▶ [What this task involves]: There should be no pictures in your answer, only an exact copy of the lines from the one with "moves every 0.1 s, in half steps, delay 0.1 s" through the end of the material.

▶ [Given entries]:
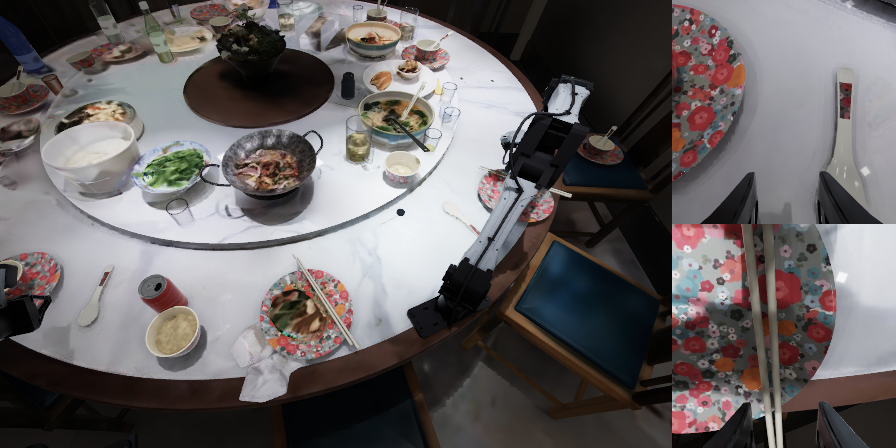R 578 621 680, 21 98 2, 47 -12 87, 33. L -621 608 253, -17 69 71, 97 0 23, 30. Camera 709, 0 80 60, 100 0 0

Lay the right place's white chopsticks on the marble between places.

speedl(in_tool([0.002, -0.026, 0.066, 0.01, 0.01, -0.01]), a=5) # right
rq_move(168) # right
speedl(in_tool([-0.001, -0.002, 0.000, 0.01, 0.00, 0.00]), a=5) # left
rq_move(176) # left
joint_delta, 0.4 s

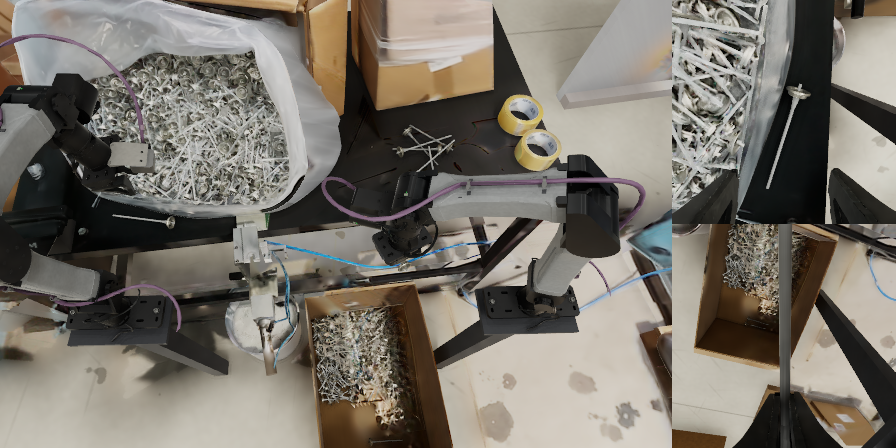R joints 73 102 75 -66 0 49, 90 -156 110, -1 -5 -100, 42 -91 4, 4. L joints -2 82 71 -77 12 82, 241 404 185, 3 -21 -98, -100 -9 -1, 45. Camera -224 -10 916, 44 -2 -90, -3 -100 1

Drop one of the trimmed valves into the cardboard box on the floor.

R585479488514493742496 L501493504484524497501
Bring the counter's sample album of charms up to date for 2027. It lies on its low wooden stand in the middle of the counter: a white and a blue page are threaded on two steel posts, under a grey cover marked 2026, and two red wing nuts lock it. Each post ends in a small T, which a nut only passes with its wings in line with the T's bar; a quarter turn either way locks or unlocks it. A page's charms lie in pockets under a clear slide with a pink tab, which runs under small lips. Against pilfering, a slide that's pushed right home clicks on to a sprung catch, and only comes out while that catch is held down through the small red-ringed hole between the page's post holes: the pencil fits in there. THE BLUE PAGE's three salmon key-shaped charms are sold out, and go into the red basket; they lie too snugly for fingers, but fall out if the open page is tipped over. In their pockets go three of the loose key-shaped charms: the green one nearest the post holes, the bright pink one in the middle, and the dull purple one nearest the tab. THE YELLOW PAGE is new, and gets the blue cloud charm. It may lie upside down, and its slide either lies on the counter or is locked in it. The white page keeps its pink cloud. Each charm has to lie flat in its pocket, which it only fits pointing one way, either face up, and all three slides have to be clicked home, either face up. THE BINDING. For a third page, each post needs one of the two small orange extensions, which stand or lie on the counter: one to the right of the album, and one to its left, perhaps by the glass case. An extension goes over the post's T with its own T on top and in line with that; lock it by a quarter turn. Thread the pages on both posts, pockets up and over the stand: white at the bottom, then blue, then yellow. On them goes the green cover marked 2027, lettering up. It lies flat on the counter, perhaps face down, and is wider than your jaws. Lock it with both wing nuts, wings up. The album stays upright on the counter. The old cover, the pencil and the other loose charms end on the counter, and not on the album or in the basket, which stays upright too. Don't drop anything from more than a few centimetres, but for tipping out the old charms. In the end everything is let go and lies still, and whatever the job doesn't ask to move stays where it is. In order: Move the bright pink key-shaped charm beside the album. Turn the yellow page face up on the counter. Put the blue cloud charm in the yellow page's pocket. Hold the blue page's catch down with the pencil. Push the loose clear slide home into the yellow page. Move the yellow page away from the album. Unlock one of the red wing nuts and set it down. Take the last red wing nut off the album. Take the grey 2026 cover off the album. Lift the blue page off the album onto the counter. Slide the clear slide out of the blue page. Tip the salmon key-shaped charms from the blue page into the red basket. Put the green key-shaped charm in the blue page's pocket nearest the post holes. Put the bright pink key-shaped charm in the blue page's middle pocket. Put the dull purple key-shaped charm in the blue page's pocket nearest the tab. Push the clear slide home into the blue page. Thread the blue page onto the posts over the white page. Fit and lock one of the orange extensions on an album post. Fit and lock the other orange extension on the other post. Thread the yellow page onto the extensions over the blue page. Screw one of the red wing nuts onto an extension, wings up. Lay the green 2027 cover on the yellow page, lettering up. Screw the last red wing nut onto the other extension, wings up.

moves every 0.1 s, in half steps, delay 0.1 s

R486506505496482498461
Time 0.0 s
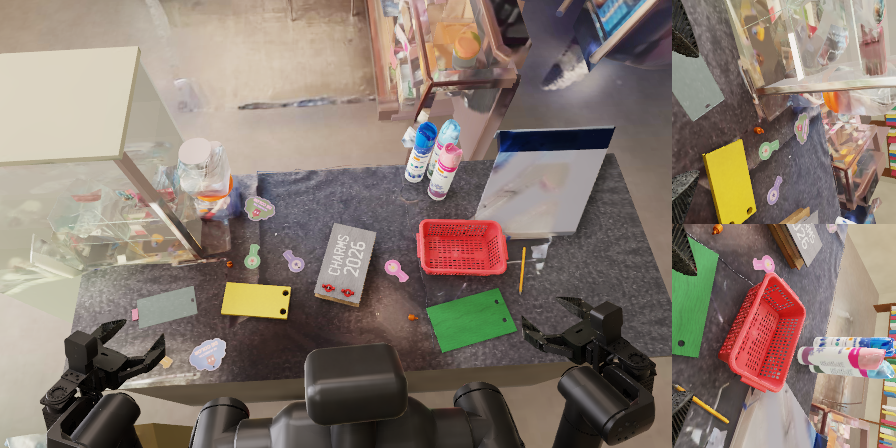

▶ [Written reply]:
moves every 0.1 s, in half steps, delay 0.1 s

R486506505496482498461
Time 0.0 s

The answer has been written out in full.